The problem touched off what is now the largest auto recall in U.S. history. More than 69 million inflators have been recalled in the U.S. and more than 100 million worldwide. Takata faces billions in costs.

Honda said Robles’ car was included in multiple recalls since 2008. The company said it had mailed more than 20 recall notices over eight years to the car’s registered owners, but its records indicate the Civic was never repaired.

But Contreras said he did not remember getting notices about the recalls from Honda.

He added that his mother was driving at the rate of only 25 miles per hour at the time of the crash. “My mom was a very safe driver. Seat belt was on always and stuff like that. She didn’t text and drive,” Contreras said.

He said he was angry that his mother’s life was cut short and was thinking about taking legal action.

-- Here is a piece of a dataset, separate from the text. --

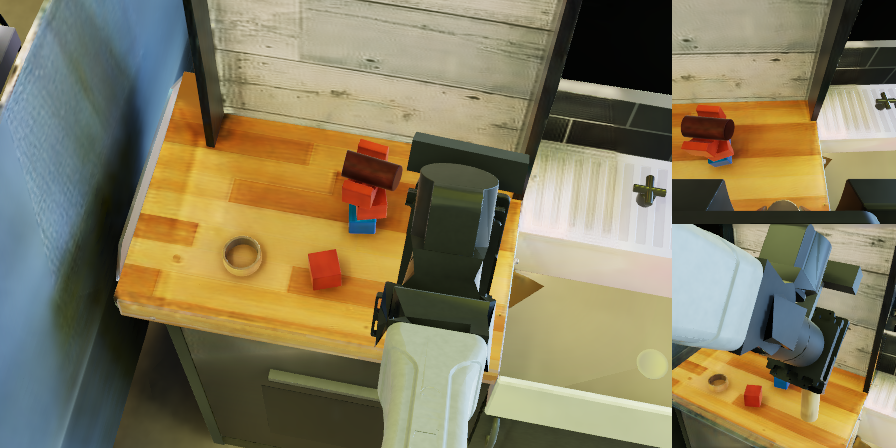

In June, NHTSA urged owners of 313,000 older Hondas and Acuras to stop driving them and get them repaired, after new tests found that their Takata inflators are extremely dangerous.

The agency said it had data showing that chances are as high as 50 percent that the inflators can explode in a crash.

NHTSA’s urgent advisory covers vehicles that are up to 16 years old including 2001 and 2002 Honda Civics and Accords, the 2002 and 2003 Acura TL, the 2002 Honda Odyssey and CR-V, and the 2003 Acura CL and Honda Pilot, NHTSA said.

They were recalled from 2008 to 2011, and about 70 percent of them already have been repaired, the agency said.

The older the inflators are, and the more time they spend in heat and humidity, the more likely they are to malfunction.

The government urged people to go to safercar.gov and enter their vehicle identification number to see if their car or truck is being recalled.

Up to five people also may have been killed by the air bags in Malaysia, bringing the number of deaths globally to as many as 16.